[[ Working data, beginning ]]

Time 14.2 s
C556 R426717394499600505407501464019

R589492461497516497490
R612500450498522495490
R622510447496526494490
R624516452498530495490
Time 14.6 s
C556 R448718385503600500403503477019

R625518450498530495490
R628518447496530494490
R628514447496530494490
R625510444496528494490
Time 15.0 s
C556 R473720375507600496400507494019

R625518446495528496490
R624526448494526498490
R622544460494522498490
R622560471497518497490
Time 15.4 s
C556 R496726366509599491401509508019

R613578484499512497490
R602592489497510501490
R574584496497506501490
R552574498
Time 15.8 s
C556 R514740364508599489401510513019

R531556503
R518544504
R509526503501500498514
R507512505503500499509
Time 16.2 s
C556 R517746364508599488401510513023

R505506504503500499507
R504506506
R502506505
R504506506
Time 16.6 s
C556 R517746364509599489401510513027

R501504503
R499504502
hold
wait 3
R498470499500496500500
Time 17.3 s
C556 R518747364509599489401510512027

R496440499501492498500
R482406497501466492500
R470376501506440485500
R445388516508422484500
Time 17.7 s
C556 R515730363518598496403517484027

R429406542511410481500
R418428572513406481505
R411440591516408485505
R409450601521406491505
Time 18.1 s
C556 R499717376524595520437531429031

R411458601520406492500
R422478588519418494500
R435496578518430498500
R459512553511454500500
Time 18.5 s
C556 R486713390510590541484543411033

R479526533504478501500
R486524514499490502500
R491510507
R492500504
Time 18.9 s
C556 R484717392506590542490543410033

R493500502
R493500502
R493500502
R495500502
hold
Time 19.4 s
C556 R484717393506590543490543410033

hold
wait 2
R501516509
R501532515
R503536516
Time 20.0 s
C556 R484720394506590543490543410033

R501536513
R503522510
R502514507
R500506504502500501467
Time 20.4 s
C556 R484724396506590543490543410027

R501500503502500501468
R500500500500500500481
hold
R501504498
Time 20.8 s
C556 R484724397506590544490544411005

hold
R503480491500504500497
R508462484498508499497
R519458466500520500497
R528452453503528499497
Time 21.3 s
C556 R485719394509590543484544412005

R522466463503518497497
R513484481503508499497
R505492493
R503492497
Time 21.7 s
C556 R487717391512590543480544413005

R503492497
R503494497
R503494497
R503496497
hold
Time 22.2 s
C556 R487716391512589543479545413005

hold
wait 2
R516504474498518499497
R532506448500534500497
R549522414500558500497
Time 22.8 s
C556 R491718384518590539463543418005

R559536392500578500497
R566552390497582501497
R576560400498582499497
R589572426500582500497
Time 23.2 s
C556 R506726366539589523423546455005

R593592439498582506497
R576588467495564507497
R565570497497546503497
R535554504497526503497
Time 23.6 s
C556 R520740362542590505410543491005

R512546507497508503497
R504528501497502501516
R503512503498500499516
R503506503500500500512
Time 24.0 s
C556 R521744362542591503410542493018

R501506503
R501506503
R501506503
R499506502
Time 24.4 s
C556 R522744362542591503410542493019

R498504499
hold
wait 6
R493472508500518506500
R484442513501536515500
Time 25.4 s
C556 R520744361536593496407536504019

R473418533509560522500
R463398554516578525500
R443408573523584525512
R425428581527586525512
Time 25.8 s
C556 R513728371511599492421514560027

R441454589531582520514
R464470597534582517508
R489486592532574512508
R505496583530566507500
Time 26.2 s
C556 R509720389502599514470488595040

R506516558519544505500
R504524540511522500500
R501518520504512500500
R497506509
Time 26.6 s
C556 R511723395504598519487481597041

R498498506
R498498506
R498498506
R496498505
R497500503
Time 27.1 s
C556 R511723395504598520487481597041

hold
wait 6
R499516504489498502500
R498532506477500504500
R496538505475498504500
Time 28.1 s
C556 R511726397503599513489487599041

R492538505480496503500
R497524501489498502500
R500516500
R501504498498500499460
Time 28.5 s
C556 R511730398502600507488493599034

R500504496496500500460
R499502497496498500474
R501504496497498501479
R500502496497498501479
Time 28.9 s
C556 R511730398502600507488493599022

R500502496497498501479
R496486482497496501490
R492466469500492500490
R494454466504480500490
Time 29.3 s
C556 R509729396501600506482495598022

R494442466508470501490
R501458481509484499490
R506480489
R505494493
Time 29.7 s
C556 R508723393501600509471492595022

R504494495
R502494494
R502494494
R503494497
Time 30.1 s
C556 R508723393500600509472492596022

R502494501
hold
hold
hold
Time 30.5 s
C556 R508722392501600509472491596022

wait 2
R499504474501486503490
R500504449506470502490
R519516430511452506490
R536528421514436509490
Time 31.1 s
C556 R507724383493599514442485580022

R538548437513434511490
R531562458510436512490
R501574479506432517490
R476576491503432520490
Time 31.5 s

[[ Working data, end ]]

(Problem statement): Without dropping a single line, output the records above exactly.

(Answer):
Time 14.2 s
C556 R426717394499600505407501464019

R589492461497516497490
R612500450498522495490
R622510447496526494490
R624516452498530495490
Time 14.6 s
C556 R448718385503600500403503477019

R625518450498530495490
R628518447496530494490
R628514447496530494490
R625510444496528494490
Time 15.0 s
C556 R473720375507600496400507494019

R625518446495528496490
R624526448494526498490
R622544460494522498490
R622560471497518497490
Time 15.4 s
C556 R496726366509599491401509508019

R613578484499512497490
R602592489497510501490
R574584496497506501490
R552574498
Time 15.8 s
C556 R514740364508599489401510513019

R531556503
R518544504
R509526503501500498514
R507512505503500499509
Time 16.2 s
C556 R517746364508599488401510513023

R505506504503500499507
R504506506
R502506505
R504506506
Time 16.6 s
C556 R517746364509599489401510513027

R501504503
R499504502
hold
wait 3
R498470499500496500500
Time 17.3 s
C556 R518747364509599489401510512027

R496440499501492498500
R482406497501466492500
R470376501506440485500
R445388516508422484500
Time 17.7 s
C556 R515730363518598496403517484027

R429406542511410481500
R418428572513406481505
R411440591516408485505
R409450601521406491505
Time 18.1 s
C556 R499717376524595520437531429031

R411458601520406492500
R422478588519418494500
R435496578518430498500
R459512553511454500500
Time 18.5 s
C556 R486713390510590541484543411033

R479526533504478501500
R486524514499490502500
R491510507
R492500504
Time 18.9 s
C556 R484717392506590542490543410033

R493500502
R493500502
R493500502
R495500502
hold
Time 19.4 s
C556 R484717393506590543490543410033

hold
wait 2
R501516509
R501532515
R503536516
Time 20.0 s
C556 R484720394506590543490543410033

R501536513
R503522510
R502514507
R500506504502500501467
Time 20.4 s
C556 R484724396506590543490543410027

R501500503502500501468
R500500500500500500481
hold
R501504498
Time 20.8 s
C556 R484724397506590544490544411005

hold
R503480491500504500497
R508462484498508499497
R519458466500520500497
R528452453503528499497
Time 21.3 s
C556 R485719394509590543484544412005

R522466463503518497497
R513484481503508499497
R505492493
R503492497
Time 21.7 s
C556 R487717391512590543480544413005

R503492497
R503494497
R503494497
R503496497
hold
Time 22.2 s
C556 R487716391512589543479545413005

hold
wait 2
R516504474498518499497
R532506448500534500497
R549522414500558500497
Time 22.8 s
C556 R491718384518590539463543418005

R559536392500578500497
R566552390497582501497
R576560400498582499497
R589572426500582500497
Time 23.2 s
C556 R506726366539589523423546455005

R593592439498582506497
R576588467495564507497
R565570497497546503497
R535554504497526503497
Time 23.6 s
C556 R520740362542590505410543491005

R512546507497508503497
R504528501497502501516
R503512503498500499516
R503506503500500500512
Time 24.0 s
C556 R521744362542591503410542493018

R501506503
R501506503
R501506503
R499506502
Time 24.4 s
C556 R522744362542591503410542493019

R498504499
hold
wait 6
R493472508500518506500
R484442513501536515500
Time 25.4 s
C556 R520744361536593496407536504019

R473418533509560522500
R463398554516578525500
R443408573523584525512
R425428581527586525512
Time 25.8 s
C556 R513728371511599492421514560027

R441454589531582520514
R464470597534582517508
R489486592532574512508
R505496583530566507500
Time 26.2 s
C556 R509720389502599514470488595040

R506516558519544505500
R504524540511522500500
R501518520504512500500
R497506509
Time 26.6 s
C556 R511723395504598519487481597041

R498498506
R498498506
R498498506
R496498505
R497500503
Time 27.1 s
C556 R511723395504598520487481597041

hold
wait 6
R499516504489498502500
R498532506477500504500
R496538505475498504500
Time 28.1 s
C556 R511726397503599513489487599041

R492538505480496503500
R497524501489498502500
R500516500
R501504498498500499460
Time 28.5 s
C556 R511730398502600507488493599034

R500504496496500500460
R499502497496498500474
R501504496497498501479
R500502496497498501479
Time 28.9 s
C556 R511730398502600507488493599022

R500502496497498501479
R496486482497496501490
R492466469500492500490
R494454466504480500490
Time 29.3 s
C556 R509729396501600506482495598022

R494442466508470501490
R501458481509484499490
R506480489
R505494493
Time 29.7 s
C556 R508723393501600509471492595022

R504494495
R502494494
R502494494
R503494497
Time 30.1 s
C556 R508723393500600509472492596022

R502494501
hold
hold
hold
Time 30.5 s
C556 R508722392501600509472491596022

wait 2
R499504474501486503490
R500504449506470502490
R519516430511452506490
R536528421514436509490
Time 31.1 s
C556 R507724383493599514442485580022

R538548437513434511490
R531562458510436512490
R501574479506432517490
R476576491503432520490
Time 31.5 s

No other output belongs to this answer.